恍惚中我听到师傅的呼喊声,使劲睁开眼睛,看到师傅就在我眼前大叫着:“墨墨,墨墨,醒一醒,醒醒。”

我笑着想答应,却再一次陷入昏迷,等再次醒来时,我已在医院,师傅在旁边看我醒来了,赶紧问:“墨墨,你醒了,哪里不舒服吗?”

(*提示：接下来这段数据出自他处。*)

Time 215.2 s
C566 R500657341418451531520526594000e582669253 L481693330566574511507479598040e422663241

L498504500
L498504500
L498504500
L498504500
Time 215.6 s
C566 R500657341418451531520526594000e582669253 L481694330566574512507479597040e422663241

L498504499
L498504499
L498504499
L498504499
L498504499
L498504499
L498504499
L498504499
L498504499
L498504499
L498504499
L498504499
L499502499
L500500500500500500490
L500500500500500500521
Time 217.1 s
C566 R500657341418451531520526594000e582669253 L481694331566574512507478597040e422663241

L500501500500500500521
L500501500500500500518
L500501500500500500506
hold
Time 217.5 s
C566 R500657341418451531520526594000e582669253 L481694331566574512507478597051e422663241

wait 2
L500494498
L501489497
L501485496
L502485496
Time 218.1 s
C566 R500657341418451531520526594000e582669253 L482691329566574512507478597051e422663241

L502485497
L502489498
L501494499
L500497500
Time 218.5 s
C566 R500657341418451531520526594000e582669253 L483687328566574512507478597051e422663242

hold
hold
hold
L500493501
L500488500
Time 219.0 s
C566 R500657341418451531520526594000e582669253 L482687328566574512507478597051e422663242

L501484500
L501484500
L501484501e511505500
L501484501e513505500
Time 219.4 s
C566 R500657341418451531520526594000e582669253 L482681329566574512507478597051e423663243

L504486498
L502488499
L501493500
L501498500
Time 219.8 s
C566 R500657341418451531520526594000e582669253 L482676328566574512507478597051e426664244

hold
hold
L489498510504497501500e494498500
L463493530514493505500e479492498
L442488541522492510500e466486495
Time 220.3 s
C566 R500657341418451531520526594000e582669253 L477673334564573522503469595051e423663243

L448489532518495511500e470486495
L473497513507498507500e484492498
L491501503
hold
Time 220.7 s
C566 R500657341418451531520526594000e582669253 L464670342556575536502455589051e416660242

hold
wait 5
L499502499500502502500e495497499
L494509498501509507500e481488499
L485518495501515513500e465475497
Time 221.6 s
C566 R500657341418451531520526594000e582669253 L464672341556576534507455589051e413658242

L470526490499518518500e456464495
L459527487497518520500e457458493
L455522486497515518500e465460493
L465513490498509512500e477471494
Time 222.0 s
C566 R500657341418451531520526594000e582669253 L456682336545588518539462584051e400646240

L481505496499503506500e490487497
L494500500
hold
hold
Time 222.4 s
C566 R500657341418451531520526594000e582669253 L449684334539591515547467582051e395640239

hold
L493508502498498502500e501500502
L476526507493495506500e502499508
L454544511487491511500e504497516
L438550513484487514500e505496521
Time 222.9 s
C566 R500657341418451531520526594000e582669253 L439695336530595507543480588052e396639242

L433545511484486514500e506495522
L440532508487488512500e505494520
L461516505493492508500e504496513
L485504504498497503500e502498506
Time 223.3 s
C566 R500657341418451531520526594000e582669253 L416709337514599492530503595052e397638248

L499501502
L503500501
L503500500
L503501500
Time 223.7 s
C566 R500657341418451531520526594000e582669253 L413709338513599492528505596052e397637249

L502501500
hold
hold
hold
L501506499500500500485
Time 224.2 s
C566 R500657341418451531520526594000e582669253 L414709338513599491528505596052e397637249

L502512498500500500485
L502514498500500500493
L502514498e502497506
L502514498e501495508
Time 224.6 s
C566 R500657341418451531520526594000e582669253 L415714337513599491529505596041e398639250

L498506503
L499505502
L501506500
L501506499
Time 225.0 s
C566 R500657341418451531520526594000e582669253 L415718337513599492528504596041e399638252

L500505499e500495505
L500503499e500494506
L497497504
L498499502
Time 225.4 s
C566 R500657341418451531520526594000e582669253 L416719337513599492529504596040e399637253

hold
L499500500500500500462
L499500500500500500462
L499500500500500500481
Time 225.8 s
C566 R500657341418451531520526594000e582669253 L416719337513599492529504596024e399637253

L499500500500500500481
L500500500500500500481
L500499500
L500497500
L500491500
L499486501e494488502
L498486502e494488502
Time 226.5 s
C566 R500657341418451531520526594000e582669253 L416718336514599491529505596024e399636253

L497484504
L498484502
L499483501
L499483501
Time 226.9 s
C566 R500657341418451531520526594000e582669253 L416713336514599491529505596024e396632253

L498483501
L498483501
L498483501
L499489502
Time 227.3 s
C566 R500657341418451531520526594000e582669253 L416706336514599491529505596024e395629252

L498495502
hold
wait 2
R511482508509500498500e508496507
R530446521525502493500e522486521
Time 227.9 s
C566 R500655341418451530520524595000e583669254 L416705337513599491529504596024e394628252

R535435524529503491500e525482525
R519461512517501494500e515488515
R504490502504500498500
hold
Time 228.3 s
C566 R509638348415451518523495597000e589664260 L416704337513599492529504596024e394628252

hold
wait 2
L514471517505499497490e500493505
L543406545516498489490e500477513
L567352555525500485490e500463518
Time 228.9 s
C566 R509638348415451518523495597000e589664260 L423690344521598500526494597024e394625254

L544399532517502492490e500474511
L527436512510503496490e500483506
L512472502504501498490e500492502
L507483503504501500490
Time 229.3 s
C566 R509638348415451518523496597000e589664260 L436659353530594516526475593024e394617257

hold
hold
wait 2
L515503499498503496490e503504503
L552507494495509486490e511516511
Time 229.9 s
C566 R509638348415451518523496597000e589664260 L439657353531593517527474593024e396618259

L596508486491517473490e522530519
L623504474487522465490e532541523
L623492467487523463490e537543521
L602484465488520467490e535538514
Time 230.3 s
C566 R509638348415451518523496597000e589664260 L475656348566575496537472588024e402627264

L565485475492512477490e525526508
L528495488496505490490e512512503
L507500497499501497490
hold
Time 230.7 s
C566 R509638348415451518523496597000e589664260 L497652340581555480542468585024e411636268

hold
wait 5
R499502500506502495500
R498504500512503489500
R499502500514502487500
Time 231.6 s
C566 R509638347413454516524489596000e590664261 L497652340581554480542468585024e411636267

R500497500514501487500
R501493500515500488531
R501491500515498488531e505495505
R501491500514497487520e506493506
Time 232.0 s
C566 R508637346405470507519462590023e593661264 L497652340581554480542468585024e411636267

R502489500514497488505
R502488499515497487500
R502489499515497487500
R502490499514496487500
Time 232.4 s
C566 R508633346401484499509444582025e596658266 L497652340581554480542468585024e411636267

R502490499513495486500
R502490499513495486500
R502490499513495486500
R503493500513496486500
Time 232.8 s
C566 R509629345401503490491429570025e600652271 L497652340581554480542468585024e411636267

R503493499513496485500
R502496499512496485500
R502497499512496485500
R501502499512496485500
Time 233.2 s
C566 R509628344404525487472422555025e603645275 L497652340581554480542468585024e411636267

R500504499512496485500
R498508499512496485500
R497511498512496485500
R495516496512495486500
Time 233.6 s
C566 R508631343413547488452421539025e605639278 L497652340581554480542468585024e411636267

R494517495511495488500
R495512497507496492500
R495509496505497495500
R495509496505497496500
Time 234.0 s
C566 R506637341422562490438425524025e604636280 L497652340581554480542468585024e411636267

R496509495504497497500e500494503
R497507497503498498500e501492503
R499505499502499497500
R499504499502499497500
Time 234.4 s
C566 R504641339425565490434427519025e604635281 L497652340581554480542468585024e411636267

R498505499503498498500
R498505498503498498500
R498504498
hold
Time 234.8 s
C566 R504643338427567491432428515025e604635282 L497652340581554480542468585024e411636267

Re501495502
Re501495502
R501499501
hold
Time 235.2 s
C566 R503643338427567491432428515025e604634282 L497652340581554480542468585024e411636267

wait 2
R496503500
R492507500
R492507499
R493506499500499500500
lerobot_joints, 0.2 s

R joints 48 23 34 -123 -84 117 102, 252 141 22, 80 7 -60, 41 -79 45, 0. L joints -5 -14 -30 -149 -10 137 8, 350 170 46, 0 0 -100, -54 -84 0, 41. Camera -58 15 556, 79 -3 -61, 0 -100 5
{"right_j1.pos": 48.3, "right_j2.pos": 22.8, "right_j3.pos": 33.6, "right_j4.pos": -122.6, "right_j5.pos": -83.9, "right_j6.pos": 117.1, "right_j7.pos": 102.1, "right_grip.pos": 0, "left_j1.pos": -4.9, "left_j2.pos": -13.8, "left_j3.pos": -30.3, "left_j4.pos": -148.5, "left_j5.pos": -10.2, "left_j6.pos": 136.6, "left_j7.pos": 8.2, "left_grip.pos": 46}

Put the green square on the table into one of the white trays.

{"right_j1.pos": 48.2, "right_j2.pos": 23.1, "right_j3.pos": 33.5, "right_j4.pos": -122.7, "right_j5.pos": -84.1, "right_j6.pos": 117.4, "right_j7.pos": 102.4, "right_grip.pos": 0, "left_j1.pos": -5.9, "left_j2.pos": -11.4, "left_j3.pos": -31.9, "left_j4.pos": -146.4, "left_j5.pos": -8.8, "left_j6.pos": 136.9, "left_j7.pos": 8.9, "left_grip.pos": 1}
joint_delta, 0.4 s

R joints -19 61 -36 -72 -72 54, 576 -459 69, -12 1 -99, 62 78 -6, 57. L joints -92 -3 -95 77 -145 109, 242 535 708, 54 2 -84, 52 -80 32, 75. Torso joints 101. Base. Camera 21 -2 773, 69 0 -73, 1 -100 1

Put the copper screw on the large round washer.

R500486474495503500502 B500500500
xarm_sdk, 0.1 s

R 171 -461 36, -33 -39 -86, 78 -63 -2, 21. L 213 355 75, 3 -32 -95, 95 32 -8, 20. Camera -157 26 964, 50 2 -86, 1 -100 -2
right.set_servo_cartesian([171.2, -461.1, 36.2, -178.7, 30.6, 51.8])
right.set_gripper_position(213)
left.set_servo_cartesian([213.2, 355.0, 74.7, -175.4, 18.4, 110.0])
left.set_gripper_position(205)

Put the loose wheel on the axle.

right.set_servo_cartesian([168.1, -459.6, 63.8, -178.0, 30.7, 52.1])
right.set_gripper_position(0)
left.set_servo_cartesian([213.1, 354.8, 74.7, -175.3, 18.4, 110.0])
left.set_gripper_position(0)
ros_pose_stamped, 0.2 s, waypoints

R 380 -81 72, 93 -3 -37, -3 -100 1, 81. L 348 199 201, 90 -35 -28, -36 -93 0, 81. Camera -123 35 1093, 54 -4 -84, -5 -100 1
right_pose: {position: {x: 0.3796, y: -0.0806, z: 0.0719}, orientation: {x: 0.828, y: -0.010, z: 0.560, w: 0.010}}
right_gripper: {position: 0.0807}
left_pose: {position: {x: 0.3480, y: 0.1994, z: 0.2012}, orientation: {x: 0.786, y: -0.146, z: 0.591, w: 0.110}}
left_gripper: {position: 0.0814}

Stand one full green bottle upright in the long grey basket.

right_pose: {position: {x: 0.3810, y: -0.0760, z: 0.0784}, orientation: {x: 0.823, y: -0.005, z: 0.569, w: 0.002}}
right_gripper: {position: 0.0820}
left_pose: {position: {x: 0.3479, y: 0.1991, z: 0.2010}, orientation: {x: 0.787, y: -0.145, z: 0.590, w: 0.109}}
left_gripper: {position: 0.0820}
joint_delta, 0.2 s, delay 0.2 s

我看到我一个手腕用纱布缠着,另一个手臂上输着液,想告诉师傅我没事,张开嘴却怎么也发不出声音,唐亚赶紧去叫来医生,医生给我做了一系列的检查后,说:“器官方面没有任何问题,应该是心理的因素,病人是不是受了什么刺激?”

师傅说:“最近压力比较大。”

医生说:“那应该就是精神方面的问题。”

唐亚问:“什么时候可以好呢?”

“这个不一定,一般精神方面的问题,都是暂时性的失语,放松后,或者受到刺激后,就会好起来的,一定要让病人放松,好好休息。”

师傅问我:“饿了吗?”

我点点头,然后用口型告诉他:“不要告诉曾少。”

师傅点点头说:“放心吧,一切都交给我。”然后让唐亚去为我买吃的。

师傅静静地坐在我的床前,摸着我的头说:“墨墨,你怎么能这么傻呢,你还有着大好的年华,没有曾少,你还可以遇到更好的,你还有我们,还有父母、哥哥,还有你的梦想。”